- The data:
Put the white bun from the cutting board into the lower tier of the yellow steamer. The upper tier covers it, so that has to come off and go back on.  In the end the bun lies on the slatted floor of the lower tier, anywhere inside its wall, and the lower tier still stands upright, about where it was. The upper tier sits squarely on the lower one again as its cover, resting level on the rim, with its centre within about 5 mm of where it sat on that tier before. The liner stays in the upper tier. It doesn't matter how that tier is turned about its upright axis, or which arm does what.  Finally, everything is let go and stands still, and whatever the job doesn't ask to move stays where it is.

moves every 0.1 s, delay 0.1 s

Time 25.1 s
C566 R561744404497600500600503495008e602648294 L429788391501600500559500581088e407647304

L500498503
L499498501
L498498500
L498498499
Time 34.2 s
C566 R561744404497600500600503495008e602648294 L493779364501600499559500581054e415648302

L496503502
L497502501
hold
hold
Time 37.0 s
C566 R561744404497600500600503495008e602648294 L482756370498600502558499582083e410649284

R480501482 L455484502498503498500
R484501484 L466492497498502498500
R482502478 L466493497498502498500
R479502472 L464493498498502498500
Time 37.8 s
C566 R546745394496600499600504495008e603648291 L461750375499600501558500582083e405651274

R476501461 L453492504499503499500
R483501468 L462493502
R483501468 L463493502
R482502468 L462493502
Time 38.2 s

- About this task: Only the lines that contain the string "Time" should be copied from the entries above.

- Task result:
Time 25.1 s
Time 34.2 s
Time 37.0 s
Time 37.8 s
Time 38.2 s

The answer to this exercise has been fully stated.